In other words, if the articles of a company gives certain powers to its directors along with the power to bind the company through their authority, but certain formalities are to be completed first on the part of the company before the directors can duly exercise their power, then the person dealing with the directors will presume that all the formalities have been complied with and the directors have acted lawfully.

 

What was the reason for the emergence of this doctrine?

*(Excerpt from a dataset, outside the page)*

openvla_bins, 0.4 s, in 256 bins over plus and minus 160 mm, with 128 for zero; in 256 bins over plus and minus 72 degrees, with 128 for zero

As the time changes so does the society, and a changing society attracts with it complexities in the domains of economy, development, infrastructure and law. The objective of framing a law is to solve the disputes which may arise in the future but no law can be foolproof, a lawmaker cannot be expected to be so far-sighted that they prepare for each and every problem which I am encountered in the future. It is because of this reason judicial law came into existence. In the case of Royal British Bank v. Turquand the judiciary saw the gap in the legislation, this gap was filled through the doctrine of indoor management. The judge in its verdict stated an outsider cannot be expected to know what happens behind the closed doors of the company, in such a case man no matter how prudent cannot have knowledge of information which hasn’t been public yet. An outsider will only come to know about the internal proceedings of a company when the same is delivered to him/her, but in the absence of such conveyance, the outsider cannot be made to suffer. The doctrine of indoor management thus provides protection to the outsiders from what happens in the internal proceedings of the company.

 

Case law

Freeman and Lockyer v. Buckhurst Park Properties Ltd. (1964)

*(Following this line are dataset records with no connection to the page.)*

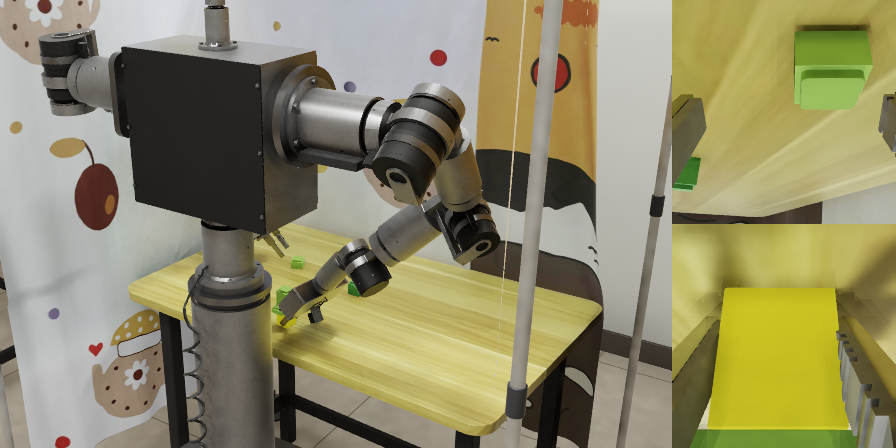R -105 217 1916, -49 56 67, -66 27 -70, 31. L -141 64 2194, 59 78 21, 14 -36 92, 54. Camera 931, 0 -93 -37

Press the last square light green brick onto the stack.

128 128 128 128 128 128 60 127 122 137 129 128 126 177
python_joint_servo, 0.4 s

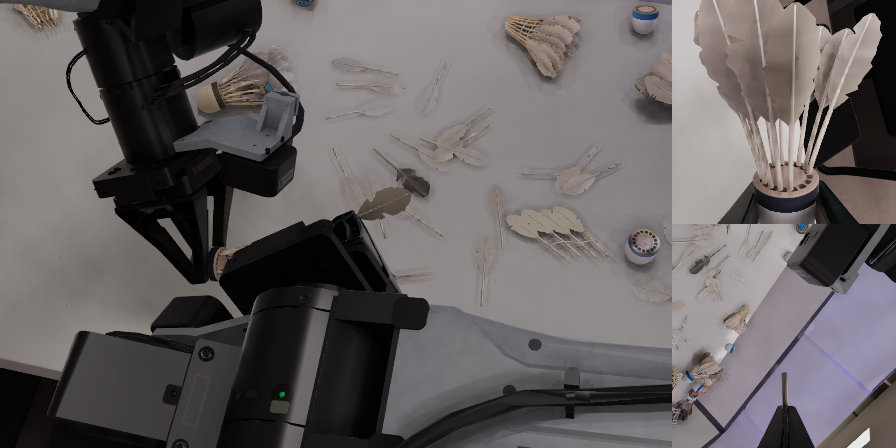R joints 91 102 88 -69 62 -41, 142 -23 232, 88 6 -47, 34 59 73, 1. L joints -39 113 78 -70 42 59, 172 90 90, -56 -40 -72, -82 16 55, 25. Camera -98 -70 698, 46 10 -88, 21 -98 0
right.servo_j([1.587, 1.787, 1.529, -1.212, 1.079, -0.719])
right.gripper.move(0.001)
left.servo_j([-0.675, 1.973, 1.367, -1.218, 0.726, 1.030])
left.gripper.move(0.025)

The defendant company dealt with the purchase and sale of land. The company was founded by A & B who nominated a director each and together four of them formed the Board of Directors. As per the Articles of Association of the company the board was to nominate a name from the board itself, for the position of a Managing Director. The board failed to do so and A started acting as the Managing Director of the company. Subsequently, the company hired the plaintiff company for architectural and surveying services. Plaintiff firm after the completion of their services asked for their fees but the defendant firm denied because of its omission to appoint a Managing Director.
The court relied on the decision of Royal British Bank v. Turquand and held that the defendant company was liable to pay the plaintiff firm for their services as they cannot make to suffer because of the irregularity which took place in the management of the company.

 

Exceptions

However, there are certain exceptions to this doctrine; a person cannot be benefited from the doctrine of indoor management in the following circumstances:

 

  • when the person has actual knowledge or constructive notice of any irregularity in the internal proceedings of the company

 

  • when the person dealing with the company was negligent and,  the irregularities could have been discovered through enquiries had he acted in a prudent manner;

This can be better understood from the case of Anand Bihari Lal v. Dinshaw & Co. (1946) Here, the plaintiff bought a property from the defendant through their accountant without enquiring whether the accountant had power of attorney or not. The accountant had acted beyond the scope of its authority and the same could have come to the notice of the plaintiff if he had acted prudently. As a result, the court held that the transfer was void.

 

  • when the person dealing with the company banks upon a forged document or  when the company performs an act which is void;

 

  • when the person enters into a contract with an agent or officer of the company who acts beyond the power and authority granted to it.

 

Conclusion

Thus, I’d say that the doctrine of constructive notice and indoor management are complementary to each other. The importance of the doctrine of constructive notice is that it protects the company from the outsiders, and the importance of the doctrine of indoor management lies in the fact that it offers protection to the outsiders while dealing with the affairs of the company. The doctrine of constructive notice comes into the picture when an outsider fails to inquire about the company whereas the doctrine of indoor management can be invoked by any outsider dealing with the company.